Speaker
Description
The existence of non-interacting fermion singlets, known as sterile neutrinos, is contextualized in beyond Standard Model physics. They have become a key element in various scenarios, ranging from explaining oscillation anomalies to accounting for the neutrino mass generation mechanism via the type-I seesaw. Motivated by this, we study a model in which the Standard Model is augmented with three sterile neutrino states. For the mixing matrix of active and sterile neutrinos, we adopt a particular parametrization of a $(6\times6)$ unitary matrix. In this context, we derived the masses of the added sterile states analytically using the exact seesaw relation in terms of active-active and active-sterile mixing angles and CP-violating phases. As both active and sterile states can mediate the neutrinoless double beta decay ($0\nu\beta\beta$) process, their contributions to the effective mass of the electron neutrino, $\lvert m_{ee} \rvert$, become a function of the mass of the lightest active neutrino state and active-active and active-sterile mixing angles and phases.
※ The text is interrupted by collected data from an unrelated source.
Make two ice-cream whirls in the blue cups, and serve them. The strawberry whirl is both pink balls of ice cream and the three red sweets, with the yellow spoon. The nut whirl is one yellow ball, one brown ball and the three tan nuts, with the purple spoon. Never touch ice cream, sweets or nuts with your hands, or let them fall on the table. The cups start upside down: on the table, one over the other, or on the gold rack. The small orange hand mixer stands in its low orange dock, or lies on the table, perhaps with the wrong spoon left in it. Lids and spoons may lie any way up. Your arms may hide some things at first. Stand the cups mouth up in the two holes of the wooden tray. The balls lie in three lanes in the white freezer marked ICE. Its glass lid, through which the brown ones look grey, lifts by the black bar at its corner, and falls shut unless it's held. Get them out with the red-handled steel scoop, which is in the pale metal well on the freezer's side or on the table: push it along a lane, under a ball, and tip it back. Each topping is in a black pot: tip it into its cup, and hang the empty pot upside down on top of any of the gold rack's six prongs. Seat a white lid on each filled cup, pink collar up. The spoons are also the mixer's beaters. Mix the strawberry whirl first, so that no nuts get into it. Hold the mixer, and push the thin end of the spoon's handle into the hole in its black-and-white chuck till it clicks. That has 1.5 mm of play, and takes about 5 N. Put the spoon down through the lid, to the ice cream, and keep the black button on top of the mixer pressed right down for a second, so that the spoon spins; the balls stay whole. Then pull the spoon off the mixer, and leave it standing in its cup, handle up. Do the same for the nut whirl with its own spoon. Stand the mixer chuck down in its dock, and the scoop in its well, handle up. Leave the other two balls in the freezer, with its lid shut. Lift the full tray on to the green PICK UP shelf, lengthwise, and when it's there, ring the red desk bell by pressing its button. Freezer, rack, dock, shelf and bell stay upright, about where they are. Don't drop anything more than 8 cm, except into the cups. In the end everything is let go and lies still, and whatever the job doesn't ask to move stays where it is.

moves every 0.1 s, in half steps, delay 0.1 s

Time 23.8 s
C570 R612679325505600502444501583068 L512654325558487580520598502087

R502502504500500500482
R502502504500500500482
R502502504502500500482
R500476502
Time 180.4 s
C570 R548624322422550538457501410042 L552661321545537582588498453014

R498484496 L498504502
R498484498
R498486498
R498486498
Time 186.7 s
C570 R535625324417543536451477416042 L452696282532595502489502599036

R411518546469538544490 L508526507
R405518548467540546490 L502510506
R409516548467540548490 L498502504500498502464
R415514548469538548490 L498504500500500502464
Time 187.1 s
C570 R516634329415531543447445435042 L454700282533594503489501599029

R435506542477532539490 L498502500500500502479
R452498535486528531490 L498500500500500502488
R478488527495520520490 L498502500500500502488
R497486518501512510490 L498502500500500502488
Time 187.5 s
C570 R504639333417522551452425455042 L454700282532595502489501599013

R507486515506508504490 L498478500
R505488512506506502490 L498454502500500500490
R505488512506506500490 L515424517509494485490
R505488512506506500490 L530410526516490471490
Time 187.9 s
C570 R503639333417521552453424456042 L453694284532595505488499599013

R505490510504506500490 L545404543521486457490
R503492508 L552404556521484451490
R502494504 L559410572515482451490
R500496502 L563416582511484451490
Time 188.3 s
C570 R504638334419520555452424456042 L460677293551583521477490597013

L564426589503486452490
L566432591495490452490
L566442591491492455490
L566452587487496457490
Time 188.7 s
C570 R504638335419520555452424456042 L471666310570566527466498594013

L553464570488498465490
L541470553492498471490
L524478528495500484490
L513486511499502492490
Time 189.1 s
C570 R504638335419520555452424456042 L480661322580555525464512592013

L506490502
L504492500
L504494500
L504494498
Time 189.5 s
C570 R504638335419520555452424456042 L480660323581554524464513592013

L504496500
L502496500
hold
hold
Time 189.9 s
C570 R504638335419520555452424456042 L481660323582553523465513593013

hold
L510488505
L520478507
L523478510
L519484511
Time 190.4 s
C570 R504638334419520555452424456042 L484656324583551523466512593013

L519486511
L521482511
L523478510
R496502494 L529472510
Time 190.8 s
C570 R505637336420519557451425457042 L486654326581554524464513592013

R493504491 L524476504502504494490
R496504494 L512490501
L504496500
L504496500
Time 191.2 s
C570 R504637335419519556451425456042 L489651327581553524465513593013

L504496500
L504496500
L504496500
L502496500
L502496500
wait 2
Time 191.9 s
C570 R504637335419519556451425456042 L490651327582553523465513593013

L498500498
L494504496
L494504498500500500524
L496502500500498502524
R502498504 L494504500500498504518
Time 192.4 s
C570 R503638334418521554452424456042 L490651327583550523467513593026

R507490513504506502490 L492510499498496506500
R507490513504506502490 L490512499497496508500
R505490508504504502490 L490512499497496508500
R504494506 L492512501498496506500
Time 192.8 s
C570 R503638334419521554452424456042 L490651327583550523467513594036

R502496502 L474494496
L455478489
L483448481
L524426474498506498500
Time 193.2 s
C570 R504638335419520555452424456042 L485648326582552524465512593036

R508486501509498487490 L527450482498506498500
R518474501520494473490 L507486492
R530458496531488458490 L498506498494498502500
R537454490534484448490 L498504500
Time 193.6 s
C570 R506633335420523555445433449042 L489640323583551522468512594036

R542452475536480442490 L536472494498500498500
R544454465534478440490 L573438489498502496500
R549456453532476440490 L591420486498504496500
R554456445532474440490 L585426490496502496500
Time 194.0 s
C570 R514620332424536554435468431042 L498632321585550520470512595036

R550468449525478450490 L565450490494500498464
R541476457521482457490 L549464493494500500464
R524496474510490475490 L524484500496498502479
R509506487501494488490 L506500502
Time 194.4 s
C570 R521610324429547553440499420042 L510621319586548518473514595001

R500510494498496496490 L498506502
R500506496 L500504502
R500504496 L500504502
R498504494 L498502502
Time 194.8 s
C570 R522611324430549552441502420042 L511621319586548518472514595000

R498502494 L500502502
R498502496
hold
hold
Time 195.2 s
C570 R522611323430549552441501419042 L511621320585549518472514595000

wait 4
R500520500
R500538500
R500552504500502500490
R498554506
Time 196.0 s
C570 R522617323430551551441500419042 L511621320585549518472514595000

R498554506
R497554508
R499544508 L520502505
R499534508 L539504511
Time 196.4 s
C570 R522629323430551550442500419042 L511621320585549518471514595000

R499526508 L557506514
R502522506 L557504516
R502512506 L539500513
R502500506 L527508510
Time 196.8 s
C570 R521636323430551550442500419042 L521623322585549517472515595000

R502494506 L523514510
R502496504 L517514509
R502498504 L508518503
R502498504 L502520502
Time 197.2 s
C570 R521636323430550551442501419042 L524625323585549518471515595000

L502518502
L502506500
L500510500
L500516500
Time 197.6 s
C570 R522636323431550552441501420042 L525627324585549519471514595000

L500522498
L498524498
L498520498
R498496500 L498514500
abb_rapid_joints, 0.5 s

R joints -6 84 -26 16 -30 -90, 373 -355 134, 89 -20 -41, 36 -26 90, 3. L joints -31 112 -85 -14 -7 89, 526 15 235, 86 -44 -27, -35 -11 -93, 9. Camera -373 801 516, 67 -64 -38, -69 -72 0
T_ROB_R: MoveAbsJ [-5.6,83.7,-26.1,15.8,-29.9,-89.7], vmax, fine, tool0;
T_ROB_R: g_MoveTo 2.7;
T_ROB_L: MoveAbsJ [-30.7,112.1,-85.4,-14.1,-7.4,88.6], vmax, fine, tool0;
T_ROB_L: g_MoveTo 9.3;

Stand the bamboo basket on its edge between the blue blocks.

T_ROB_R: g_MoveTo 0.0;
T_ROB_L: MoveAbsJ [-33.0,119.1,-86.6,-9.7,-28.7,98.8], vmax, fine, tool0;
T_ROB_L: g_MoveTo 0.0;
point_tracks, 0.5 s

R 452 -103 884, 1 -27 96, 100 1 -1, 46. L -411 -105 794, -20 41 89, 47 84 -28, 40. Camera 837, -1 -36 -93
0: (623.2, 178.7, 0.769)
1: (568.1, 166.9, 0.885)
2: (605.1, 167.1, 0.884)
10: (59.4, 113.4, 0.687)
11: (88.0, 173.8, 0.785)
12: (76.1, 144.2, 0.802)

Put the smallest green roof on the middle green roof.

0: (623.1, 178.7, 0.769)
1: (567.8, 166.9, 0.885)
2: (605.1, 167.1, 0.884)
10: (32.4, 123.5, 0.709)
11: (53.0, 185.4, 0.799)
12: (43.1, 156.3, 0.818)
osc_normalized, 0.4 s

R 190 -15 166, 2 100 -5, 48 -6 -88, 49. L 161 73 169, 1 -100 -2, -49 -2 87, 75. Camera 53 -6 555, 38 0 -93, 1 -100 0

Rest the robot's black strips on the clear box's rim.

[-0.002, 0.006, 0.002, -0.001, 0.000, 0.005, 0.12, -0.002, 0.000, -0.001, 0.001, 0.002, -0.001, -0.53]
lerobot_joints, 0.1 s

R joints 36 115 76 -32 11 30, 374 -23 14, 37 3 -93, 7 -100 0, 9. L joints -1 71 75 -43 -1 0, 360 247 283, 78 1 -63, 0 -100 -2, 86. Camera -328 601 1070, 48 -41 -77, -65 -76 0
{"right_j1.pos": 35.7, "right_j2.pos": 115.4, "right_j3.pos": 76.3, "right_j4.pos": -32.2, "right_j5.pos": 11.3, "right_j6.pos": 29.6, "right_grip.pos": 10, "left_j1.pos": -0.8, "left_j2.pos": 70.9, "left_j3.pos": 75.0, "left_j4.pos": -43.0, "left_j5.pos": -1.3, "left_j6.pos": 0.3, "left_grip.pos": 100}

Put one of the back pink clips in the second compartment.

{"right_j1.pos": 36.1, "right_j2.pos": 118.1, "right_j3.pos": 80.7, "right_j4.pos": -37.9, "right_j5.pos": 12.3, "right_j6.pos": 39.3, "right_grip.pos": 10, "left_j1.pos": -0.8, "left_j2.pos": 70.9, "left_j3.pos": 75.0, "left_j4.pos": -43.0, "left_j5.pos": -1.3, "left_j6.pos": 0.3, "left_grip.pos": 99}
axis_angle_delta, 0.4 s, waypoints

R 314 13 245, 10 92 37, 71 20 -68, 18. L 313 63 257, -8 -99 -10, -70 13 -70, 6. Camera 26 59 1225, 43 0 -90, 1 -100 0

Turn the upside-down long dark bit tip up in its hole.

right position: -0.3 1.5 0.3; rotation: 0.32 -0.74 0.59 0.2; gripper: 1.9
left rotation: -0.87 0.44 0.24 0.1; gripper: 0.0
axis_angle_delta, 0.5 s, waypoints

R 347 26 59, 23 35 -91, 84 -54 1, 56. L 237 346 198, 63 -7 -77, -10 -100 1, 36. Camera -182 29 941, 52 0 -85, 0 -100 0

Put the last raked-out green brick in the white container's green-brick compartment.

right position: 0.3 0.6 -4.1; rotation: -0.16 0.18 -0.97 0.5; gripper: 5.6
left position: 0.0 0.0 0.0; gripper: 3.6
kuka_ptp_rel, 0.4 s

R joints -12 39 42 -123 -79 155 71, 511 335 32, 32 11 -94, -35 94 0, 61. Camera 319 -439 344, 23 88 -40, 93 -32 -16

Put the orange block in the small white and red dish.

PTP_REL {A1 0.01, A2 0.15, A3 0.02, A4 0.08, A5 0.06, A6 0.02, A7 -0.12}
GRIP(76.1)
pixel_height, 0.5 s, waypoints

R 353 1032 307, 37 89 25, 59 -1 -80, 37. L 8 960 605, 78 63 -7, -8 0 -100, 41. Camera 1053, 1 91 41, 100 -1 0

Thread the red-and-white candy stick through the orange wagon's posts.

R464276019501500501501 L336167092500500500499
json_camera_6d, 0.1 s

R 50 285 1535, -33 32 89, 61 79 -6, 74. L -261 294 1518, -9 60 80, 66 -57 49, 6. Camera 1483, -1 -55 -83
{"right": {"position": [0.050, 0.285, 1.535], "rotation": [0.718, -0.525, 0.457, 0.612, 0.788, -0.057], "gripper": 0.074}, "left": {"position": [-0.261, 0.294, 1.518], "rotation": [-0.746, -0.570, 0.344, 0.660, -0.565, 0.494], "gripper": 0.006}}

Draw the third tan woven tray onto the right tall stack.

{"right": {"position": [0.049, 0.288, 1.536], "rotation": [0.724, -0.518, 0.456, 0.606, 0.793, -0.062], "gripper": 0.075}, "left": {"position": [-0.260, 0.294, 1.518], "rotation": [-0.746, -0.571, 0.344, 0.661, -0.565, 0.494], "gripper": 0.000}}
We explore the parameter space of $\lvert m_{ee} \rvert$, keeping in mind the present and future sensitivity of $0\nu\beta\beta$ decay searches. By incorporating constraints from charged lepton flavor violation (cLFV) processes and non-unitarity, we examined the impact of additional CP-violating phases and values of active-sterile mixing angles. The numerical values thus obtained for $\lvert m_{ee} \rvert$ can vary from as low as $\mathcal{O}(10^{-4})$ to saturating the present experimental limit. To validate our findings, we also assessed the branching ratio of $\mu \to e\gamma$, a significant cLFV process, and considered non-unitarity implications within this theoretical framework.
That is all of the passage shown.